プロゲーマーのウメハラさんの「1日ひとつだけ、強くなる」を読んだ。ウメハラさんは名前は存じ上げていたが、それ以上は知らなかった。本を読んだ限りではとにかくストイックな方でかなりの好印象を持った。

大きく6章にわかれているが、章が分かれていることにそこまで意味はなかったように感じた(ご本人的には意味があるのだろうが読み手として)

述べてあるのは大まかには下記のようなことだ。

  • 大局を見る
  • 自分がコントロールできないものはほっとく
  • 自分の軸を持つ
  • 試合で勝つをゴールにしない
  • 毎日継続する
  • 継続目標はハードルを下げる
  • すごい人は普通

主にゲームの試合と過去の経験を通してこれらの重要性や価値観を語るという内容だが他分野に人間でも十分に通ずるもので、どの分野の人間でもこのレベルでストイックにできているという人はなかなかいないんじゃないだろうかという気がする。平易というか単純な表現の文章だが読み終わるときには逆にそれがご本人のストイックさ・凄みを引き立てているような印象を受ける文章だった。

個人的に印象に残ったのは「安心も不安も正しい分析には不要」と「プロゲーマも飽きる」と最後の「すごい人」の部分だ。

やはりどの業界でも流行り的なのとかそういうのはあるようで、ざっくり書くとそういったことは気にせずに自分の軸をもつのが良いということが書いてある。もちろんIT業界も例外ではなくて、特にSNSではこのあたりが顕著であって、自分がTwitterからできるだけ離れるようにしたのもこれが理由のうちの一つとしてある。目に触れるとどうしても流されるてしまうから。ここのバランスは非常に難しく、切り離しすぎると浦島太郎になってしまう反面、近付きすぎるとブレる。自分は当面離れるように努めようと思っている。

「プロゲーマも飽きる」の部分がこの本の主題でもあるような気がする。私自身もここ1年くらいは仕事に対してかなり飽きが来ている状態で、 日々なんとか新しいことが学べるのではないか(技術面で)と思いながら仕事をしているが、これをやるのは結構難しい。この節ではそれに対する方法をハードルを下げた内容で1日ひとつづつ新しい発見を記録していくという方法が述べられている。結局近道はないのだろうというのを改めて感じる。ソフトウェアエンジニアに必要な要素は多々あると思う(もちろんこれらは背景によって異なる)が、特にここ1年では技術面での伸びがほぼ皆無に等しかったと思っている。技術面以外では収穫はあったとは思うが…。私はハードルを下げる以前に、もう少し日常の技術的な作業に対する一つ一つへの意識をとがらていく必要がある。

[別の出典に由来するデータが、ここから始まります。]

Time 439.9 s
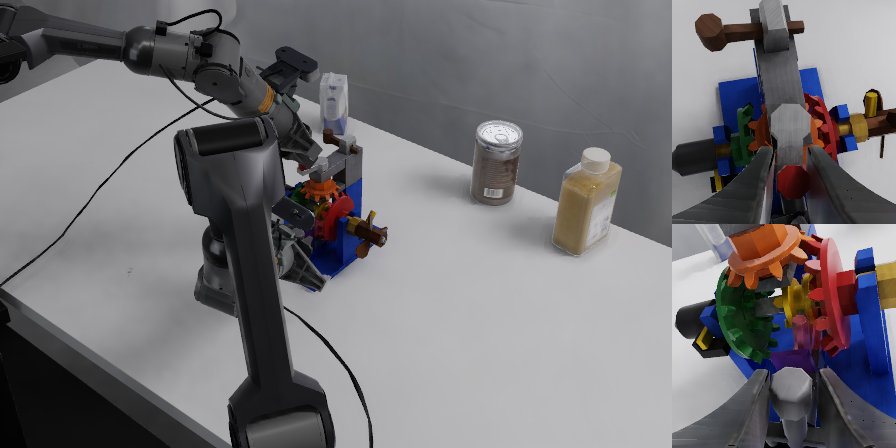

最終章はウメハラ氏の考えるすごい人について言及してある。私はここ半年以上ですごいソフトウェアエンジニアはどういった人間なのかというのを結構な時間をかけて考えてきたつもりではある。そして、最近ある程度、どういった人がそうなのかなんとなくわかってきたような気がしたが、最終章で書いてあるものとおおよそ似ていたので自身の考えの再確認をできたような感じ。最も、最終章に関係なくこの本にかかれていることができる人は紛れもなく、露出の有無(有名かどうか)に限らずスーパーマンだと思う。

この本を読んで、成長していくための基本的なスタンスややり方の方向はおおよそ誤っていないのではというのがわかった。そして改めてそれらに近道は存在しないということも。ただ、これらを実践できるかどうかはまた別の話で、毎日継続してやるというのはかなり難しい。自宅での学習に限って言えばハードルを下げるというところを参考にやり方を少し変えてみようかと思った。仕事の方はそれ以前の問題なのでそこから改める必要がある。また、私はいちおうソフトウェアエンジニアなのでソフトウェアエンジニアとして成長していくための方向を模索していかなければならない。これは本当に難しくて、ここ最近ずっと悩んでいるが結論が出ない。

ちなみに私は格ゲーが大の苦手で昇竜拳を出すことができない。